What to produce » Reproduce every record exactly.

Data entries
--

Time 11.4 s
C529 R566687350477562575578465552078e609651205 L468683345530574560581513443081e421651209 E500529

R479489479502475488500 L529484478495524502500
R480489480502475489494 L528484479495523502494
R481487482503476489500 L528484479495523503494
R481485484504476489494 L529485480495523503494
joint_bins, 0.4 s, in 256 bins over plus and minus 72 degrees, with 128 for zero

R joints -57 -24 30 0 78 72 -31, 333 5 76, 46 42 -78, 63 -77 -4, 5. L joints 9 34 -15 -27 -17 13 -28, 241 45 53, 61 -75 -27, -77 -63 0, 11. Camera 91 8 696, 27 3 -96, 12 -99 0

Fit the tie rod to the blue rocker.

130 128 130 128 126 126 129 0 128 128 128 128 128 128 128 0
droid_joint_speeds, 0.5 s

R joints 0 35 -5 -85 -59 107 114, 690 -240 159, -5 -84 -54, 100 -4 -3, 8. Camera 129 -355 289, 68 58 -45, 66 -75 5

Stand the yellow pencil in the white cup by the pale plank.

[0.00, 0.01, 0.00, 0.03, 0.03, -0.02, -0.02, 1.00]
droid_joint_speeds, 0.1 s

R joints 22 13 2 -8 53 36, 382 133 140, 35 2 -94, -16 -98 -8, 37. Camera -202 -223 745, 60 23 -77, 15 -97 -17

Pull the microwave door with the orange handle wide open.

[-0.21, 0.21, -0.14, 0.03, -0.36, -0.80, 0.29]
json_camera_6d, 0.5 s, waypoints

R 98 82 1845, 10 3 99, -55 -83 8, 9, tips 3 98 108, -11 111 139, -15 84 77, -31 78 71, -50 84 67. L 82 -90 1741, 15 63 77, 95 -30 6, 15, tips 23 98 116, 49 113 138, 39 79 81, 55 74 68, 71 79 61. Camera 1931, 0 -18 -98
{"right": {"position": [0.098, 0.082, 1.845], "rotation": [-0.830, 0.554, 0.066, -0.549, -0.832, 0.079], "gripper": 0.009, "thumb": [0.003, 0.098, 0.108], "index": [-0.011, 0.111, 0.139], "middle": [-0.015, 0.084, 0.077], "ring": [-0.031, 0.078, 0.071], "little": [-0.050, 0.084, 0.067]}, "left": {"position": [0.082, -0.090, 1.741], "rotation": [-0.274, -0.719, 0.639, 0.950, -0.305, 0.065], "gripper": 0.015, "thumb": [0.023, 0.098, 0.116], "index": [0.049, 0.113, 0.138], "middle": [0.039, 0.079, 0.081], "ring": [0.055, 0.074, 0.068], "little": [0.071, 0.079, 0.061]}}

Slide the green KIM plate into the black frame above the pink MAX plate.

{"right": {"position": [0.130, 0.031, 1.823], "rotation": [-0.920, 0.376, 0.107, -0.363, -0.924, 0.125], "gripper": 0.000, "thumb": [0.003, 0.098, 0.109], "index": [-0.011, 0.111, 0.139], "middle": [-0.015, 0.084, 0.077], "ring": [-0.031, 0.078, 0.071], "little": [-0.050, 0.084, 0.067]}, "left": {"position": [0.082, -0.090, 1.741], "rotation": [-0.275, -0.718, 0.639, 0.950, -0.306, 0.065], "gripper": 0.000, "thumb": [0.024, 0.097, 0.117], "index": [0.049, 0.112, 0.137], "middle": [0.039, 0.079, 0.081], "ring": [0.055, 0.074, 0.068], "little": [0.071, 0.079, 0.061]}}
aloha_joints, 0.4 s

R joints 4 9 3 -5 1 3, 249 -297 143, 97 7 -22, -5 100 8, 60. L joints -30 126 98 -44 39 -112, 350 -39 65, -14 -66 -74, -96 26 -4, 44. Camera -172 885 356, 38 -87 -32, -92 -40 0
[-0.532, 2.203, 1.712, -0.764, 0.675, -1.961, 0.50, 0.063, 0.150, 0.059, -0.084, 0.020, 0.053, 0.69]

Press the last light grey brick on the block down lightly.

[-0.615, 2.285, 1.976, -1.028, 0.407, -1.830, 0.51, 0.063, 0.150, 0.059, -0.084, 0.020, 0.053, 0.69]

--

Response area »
Time 11.4 s
C529 R566687350477562575578465552078e609651205 L468683345530574560581513443081e421651209 E500529

R479489479502475488500 L529484478495524502500
R480489480502475489494 L528484479495523502494
R481487482503476489500 L528484479495523503494
R481485484504476489494 L529485480495523503494
joint_bins, 0.4 s, in 256 bins over plus and minus 72 degrees, with 128 for zero

R joints -57 -24 30 0 78 72 -31, 333 5 76, 46 42 -78, 63 -77 -4, 5. L joints 9 34 -15 -27 -17 13 -28, 241 45 53, 61 -75 -27, -77 -63 0, 11. Camera 91 8 696, 27 3 -96, 12 -99 0

Fit the tie rod to the blue rocker.

130 128 130 128 126 126 129 0 128 128 128 128 128 128 128 0
droid_joint_speeds, 0.5 s

R joints 0 35 -5 -85 -59 107 114, 690 -240 159, -5 -84 -54, 100 -4 -3, 8. Camera 129 -355 289, 68 58 -45, 66 -75 5

Stand the yellow pencil in the white cup by the pale plank.

[0.00, 0.01, 0.00, 0.03, 0.03, -0.02, -0.02, 1.00]
droid_joint_speeds, 0.1 s

R joints 22 13 2 -8 53 36, 382 133 140, 35 2 -94, -16 -98 -8, 37. Camera -202 -223 745, 60 23 -77, 15 -97 -17

Pull the microwave door with the orange handle wide open.

[-0.21, 0.21, -0.14, 0.03, -0.36, -0.80, 0.29]
json_camera_6d, 0.5 s, waypoints

R 98 82 1845, 10 3 99, -55 -83 8, 9, tips 3 98 108, -11 111 139, -15 84 77, -31 78 71, -50 84 67. L 82 -90 1741, 15 63 77, 95 -30 6, 15, tips 23 98 116, 49 113 138, 39 79 81, 55 74 68, 71 79 61. Camera 1931, 0 -18 -98
{"right": {"position": [0.098, 0.082, 1.845], "rotation": [-0.830, 0.554, 0.066, -0.549, -0.832, 0.079], "gripper": 0.009, "thumb": [0.003, 0.098, 0.108], "index": [-0.011, 0.111, 0.139], "middle": [-0.015, 0.084, 0.077], "ring": [-0.031, 0.078, 0.071], "little": [-0.050, 0.084, 0.067]}, "left": {"position": [0.082, -0.090, 1.741], "rotation": [-0.274, -0.719, 0.639, 0.950, -0.305, 0.065], "gripper": 0.015, "thumb": [0.023, 0.098, 0.116], "index": [0.049, 0.113, 0.138], "middle": [0.039, 0.079, 0.081], "ring": [0.055, 0.074, 0.068], "little": [0.071, 0.079, 0.061]}}

Slide the green KIM plate into the black frame above the pink MAX plate.

{"right": {"position": [0.130, 0.031, 1.823], "rotation": [-0.920, 0.376, 0.107, -0.363, -0.924, 0.125], "gripper": 0.000, "thumb": [0.003, 0.098, 0.109], "index": [-0.011, 0.111, 0.139], "middle": [-0.015, 0.084, 0.077], "ring": [-0.031, 0.078, 0.071], "little": [-0.050, 0.084, 0.067]}, "left": {"position": [0.082, -0.090, 1.741], "rotation": [-0.275, -0.718, 0.639, 0.950, -0.306, 0.065], "gripper": 0.000, "thumb": [0.024, 0.097, 0.117], "index": [0.049, 0.112, 0.137], "middle": [0.039, 0.079, 0.081], "ring": [0.055, 0.074, 0.068], "little": [0.071, 0.079, 0.061]}}
aloha_joints, 0.4 s

R joints 4 9 3 -5 1 3, 249 -297 143, 97 7 -22, -5 100 8, 60. L joints -30 126 98 -44 39 -112, 350 -39 65, -14 -66 -74, -96 26 -4, 44. Camera -172 885 356, 38 -87 -32, -92 -40 0
[-0.532, 2.203, 1.712, -0.764, 0.675, -1.961, 0.50, 0.063, 0.150, 0.059, -0.084, 0.020, 0.053, 0.69]

Press the last light grey brick on the block down lightly.

[-0.615, 2.285, 1.976, -1.028, 0.407, -1.830, 0.51, 0.063, 0.150, 0.059, -0.084, 0.020, 0.053, 0.69]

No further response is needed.